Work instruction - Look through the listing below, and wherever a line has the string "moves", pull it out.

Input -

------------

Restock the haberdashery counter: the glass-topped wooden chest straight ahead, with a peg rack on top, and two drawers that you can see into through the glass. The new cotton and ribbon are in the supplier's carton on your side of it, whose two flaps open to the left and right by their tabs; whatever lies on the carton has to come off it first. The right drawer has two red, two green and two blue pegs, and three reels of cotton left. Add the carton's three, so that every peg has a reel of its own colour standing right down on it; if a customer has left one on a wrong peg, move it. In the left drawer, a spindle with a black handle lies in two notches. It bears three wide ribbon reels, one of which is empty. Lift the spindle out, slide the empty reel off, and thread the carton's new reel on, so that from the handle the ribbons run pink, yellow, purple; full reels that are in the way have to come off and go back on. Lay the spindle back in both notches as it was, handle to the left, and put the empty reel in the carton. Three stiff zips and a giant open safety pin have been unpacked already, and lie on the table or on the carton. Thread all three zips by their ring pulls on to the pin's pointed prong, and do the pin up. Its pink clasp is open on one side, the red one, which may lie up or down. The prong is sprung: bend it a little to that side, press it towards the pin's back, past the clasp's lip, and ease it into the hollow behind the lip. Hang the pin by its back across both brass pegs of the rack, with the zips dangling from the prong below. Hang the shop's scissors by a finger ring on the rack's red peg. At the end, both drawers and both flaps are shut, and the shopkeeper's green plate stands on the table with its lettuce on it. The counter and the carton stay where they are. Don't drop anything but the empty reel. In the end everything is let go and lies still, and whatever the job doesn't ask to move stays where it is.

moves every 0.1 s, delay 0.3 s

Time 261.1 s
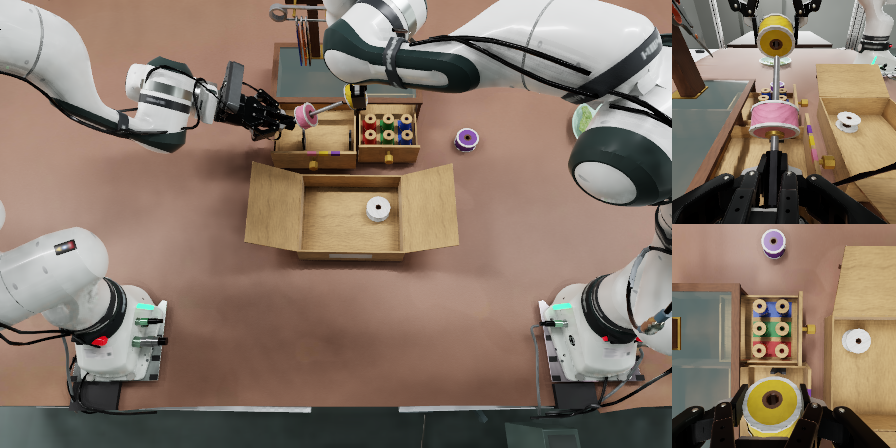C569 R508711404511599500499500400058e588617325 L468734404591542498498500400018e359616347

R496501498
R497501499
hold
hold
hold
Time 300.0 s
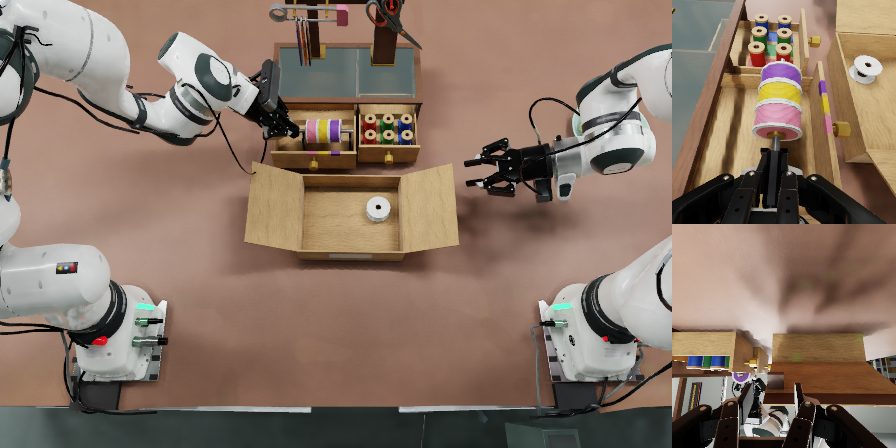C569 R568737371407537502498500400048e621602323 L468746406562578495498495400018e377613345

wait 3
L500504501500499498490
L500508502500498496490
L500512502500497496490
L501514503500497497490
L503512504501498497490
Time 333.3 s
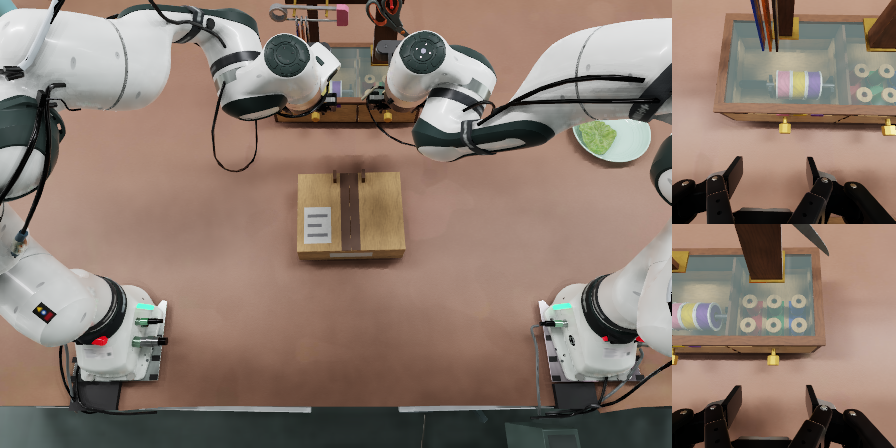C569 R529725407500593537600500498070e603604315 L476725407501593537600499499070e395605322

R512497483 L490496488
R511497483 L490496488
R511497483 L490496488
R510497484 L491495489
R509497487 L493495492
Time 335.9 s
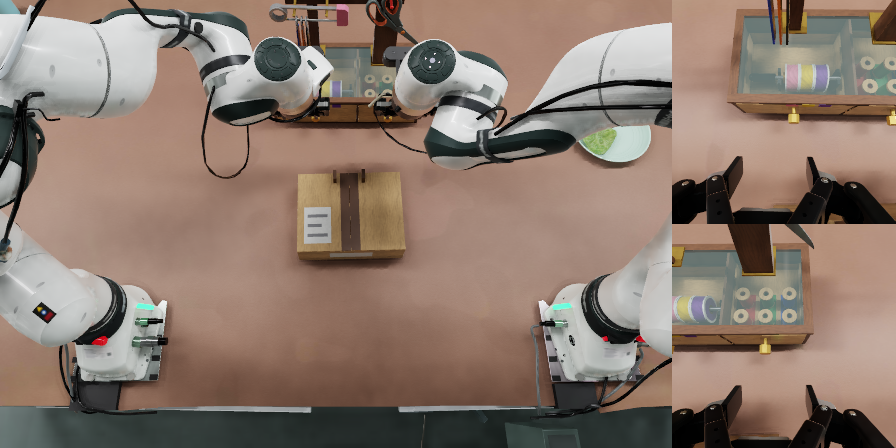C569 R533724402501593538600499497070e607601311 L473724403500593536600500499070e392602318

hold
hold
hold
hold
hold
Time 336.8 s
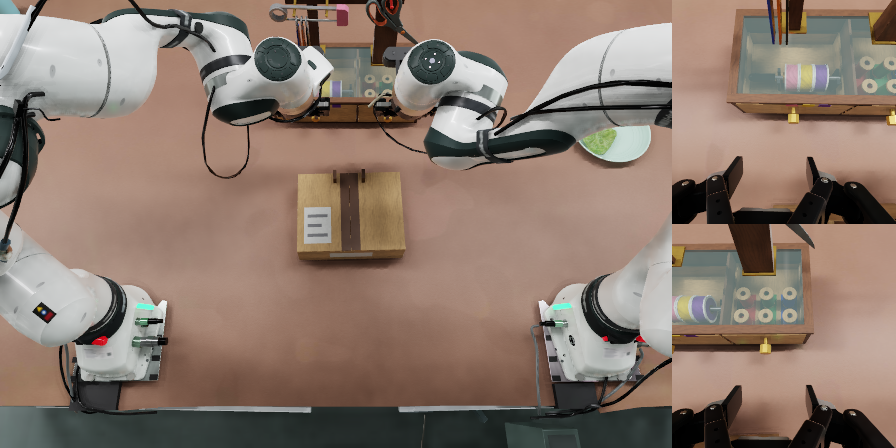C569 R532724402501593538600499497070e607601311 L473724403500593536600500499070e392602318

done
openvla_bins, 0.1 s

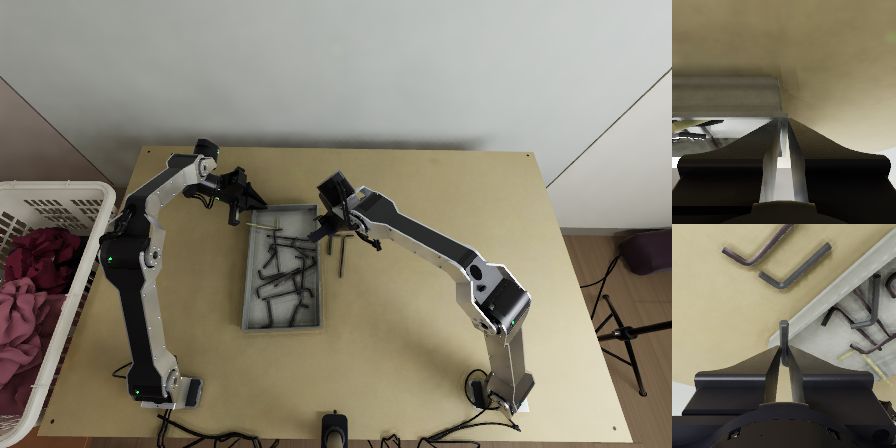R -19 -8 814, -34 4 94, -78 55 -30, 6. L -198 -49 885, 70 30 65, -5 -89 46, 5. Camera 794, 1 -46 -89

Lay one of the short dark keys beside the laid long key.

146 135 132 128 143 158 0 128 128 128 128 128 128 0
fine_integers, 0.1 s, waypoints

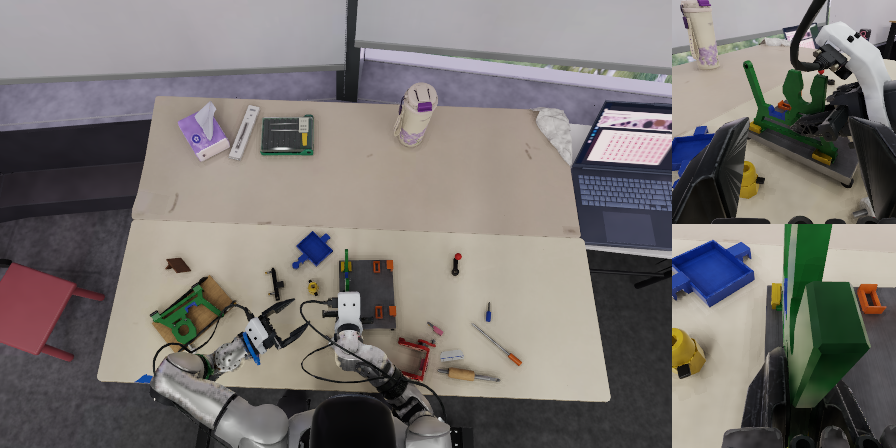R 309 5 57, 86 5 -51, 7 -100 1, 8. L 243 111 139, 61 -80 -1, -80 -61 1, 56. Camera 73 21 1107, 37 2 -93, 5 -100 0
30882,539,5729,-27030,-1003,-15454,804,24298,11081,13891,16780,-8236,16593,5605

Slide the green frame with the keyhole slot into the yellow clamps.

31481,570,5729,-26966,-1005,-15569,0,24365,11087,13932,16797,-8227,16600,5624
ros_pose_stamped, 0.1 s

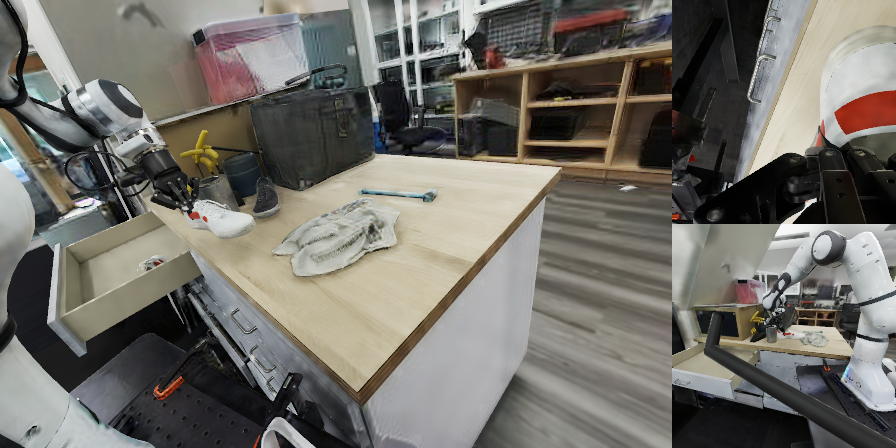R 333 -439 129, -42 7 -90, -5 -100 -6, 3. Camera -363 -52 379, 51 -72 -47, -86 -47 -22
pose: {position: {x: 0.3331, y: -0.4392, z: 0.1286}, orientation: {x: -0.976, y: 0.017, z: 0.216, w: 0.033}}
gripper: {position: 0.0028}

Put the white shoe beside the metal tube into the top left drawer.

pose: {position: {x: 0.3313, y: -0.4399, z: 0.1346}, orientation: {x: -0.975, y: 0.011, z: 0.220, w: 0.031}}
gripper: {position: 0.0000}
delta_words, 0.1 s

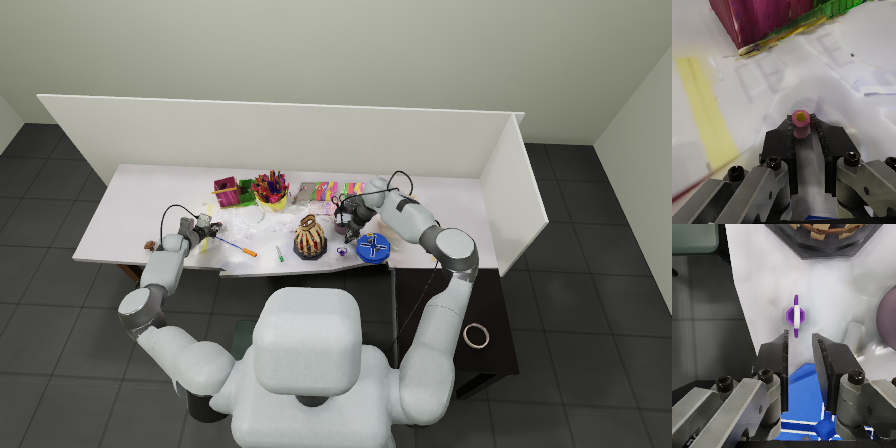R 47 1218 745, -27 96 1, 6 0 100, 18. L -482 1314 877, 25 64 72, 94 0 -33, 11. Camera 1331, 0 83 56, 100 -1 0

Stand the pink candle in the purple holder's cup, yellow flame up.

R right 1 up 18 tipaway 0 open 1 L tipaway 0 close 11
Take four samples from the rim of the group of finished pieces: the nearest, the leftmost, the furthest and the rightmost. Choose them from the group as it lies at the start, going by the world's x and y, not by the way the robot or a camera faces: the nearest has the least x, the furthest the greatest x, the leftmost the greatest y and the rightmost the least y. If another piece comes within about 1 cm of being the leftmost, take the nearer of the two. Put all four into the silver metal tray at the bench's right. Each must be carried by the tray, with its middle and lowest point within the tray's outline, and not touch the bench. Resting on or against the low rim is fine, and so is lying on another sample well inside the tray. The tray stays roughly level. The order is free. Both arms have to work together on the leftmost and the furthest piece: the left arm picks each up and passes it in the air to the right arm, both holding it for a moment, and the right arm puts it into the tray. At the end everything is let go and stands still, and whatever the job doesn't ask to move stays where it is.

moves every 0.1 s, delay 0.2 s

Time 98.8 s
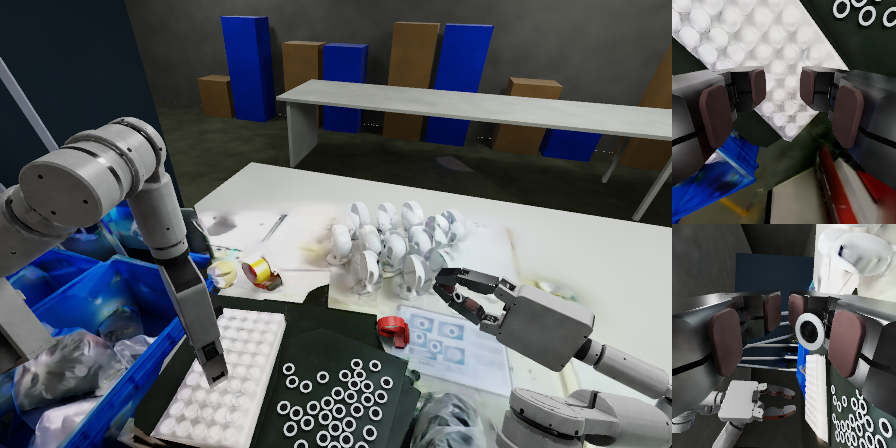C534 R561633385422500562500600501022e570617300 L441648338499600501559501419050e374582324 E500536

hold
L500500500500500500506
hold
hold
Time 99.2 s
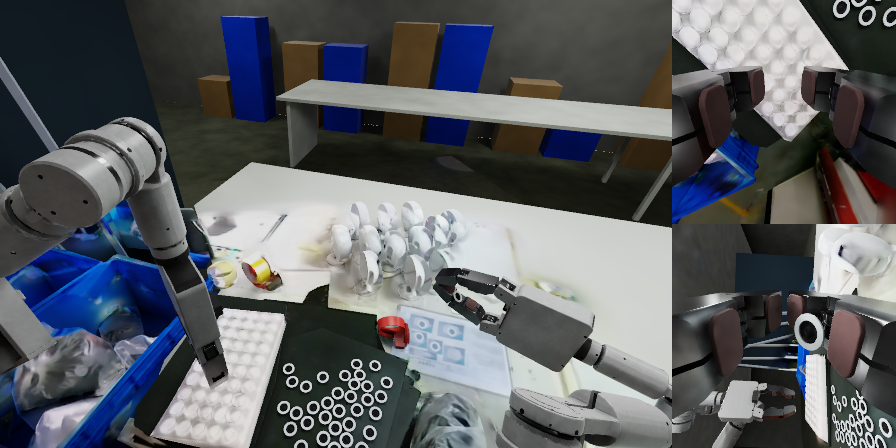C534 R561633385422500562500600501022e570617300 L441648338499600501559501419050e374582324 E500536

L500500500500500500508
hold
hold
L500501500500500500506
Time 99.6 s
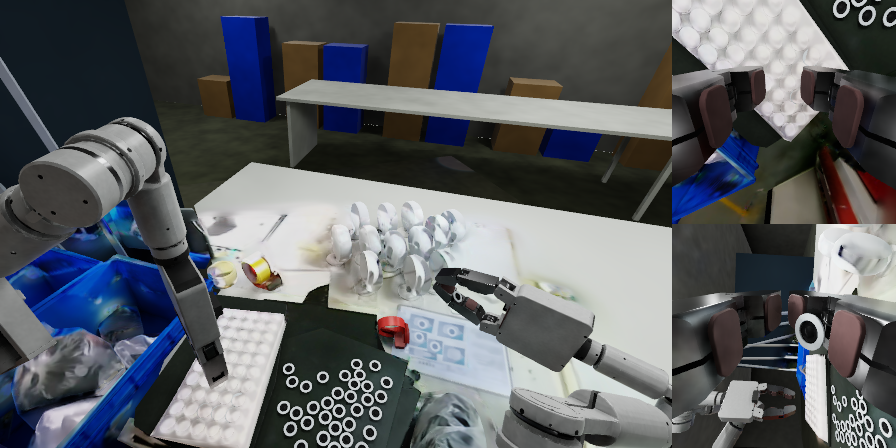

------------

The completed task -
moves every 0.1 s, delay 0.3 s
moves every 0.1 s, delay 0.2 s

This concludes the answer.